Rice, author of Interview with a Vampire and other novels, returned to her Catholic upbringing in 1998, a decision she went public with in 2005; CT interviewed her about the decision shortly thereafter. She even went on to write some books reflecting her love of Jesus, including Christ the Lord: Out of Egypt.

But upon closer look at her blog posts and comments, has Rice really quit Christianity? Five minutes after that initial Facebook post, Rice then added this:

“As I said below, I quit being a Christian. I’m out. In the name of Christ, I refuse to be anti-gay. I refuse to be anti-feminist. I refuse to be anti-artificial birth control. I refuse to be anti-Democrat. I refuse to be anti-secular humanism. I refuse to be anti-science. I refuse to be anti-life. In the name of Christ, I quit Christianity and being Christian. Amen.”

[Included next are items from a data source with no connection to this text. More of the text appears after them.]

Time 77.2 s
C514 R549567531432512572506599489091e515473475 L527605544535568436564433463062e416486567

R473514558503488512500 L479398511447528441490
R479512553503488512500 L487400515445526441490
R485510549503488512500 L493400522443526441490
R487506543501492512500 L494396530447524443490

Okay. I count myself among many Christians who’d agree with many of those statements, to varying degrees. (Don’t we all refuse to be anti-life?). The next day, July 29, Rice seemed to soften her stance just a bit more, writing:

“My faith in Christ is central to my life. My conversion from a pessimistic atheist lost in a world I didn’t understand, to an optimistic believer in a universe created and sustained by a loving God is crucial to me. But following Christ does not mean following His followers. Christ is infinitely more important than Christianity and always will be, no matter what Christianity is, has been, or might become.”

Well, amen to that. Isn’t that what a Christian IS? A Christ-follower, not someone who merely follows Christians? So, did Anne Rice really renounce her faith, or just the ugly things of how Christians sometimes behave?

Rice told NPR today that the final straw was when she realized the lengths that the church would go to prevent same-sex marriage. “I didn’t anticipate . . . that the U.S. bishops were going to come out against same-sex marriage, that they were actually going to donate money to defeat the civil rights of homosexuals in the secular society. When that broke in the news, I felt an intense pressure. And I am a person who grew up with the saying that all that is needed for evil to prevail is for good people to do nothing, and I believe that statement.”

Rice also told NPR that she doesn’t consider herself an atheist. “Certainly I will never go back to being that atheist and that pessimist that I was,” she says. “I live now in a world that I feel God created, and I feel I live in a world where God witnesses everything that happens. … That’s a huge change from the atheist I was when I wrote the vampire novels.”

So, she says she “quit being a Christian,” but did so “in the name of Christ,” clarifying that she only wants to follow Jesus, and not his followers. And that she’s definitely not an atheist, but that her “faith in Christ remains central to my life.”

Rice said, on her Facebook page, that she’s received many responses to her decision: “Many posts about quitting Christianity have brought in a lot of mail. Most of it is positive; a small amount is negative. But one thing is clear: people care passionately about belief. They care about living lives of meaning and significance. And that is a beautiful and reassuring thing. I’ll have more on the subject the future.” (Presumably that included her chat with NPR today.)

There have been many public responses to Rice’s announcement, but perhaps the most well-thought-out one I’ve read comes from Justin McRoberts, a Christian musician, in “An Open Letter to Anne Rice.” McRoberts writes:

“I feel you, Anne. I really do. I’ve had similar thoughts and even expressed them publicly. I don’t mind at all the desire or even the need to stand at some distance from the label of Christianity. It may well have been worn through. But I take issue with the notion that you must disassociate yourself from ‘Christian’ people. I mean sure, we’re a motley lot. Belonging to this family can often feel like you’ve adopted a few thousand drunk uncles. It’s incredibly embarrassing at times and frustrating at least as often. I get it. But I also read that you’re making your move ‘in the name of Christ’ and that presents a rather perplexing dilemma for someone who wants to quit on people. You see, Christ hasn’t quit on us and if you choose to align yourself with Him, then neither can you.”

We’ll keep watching for more updates.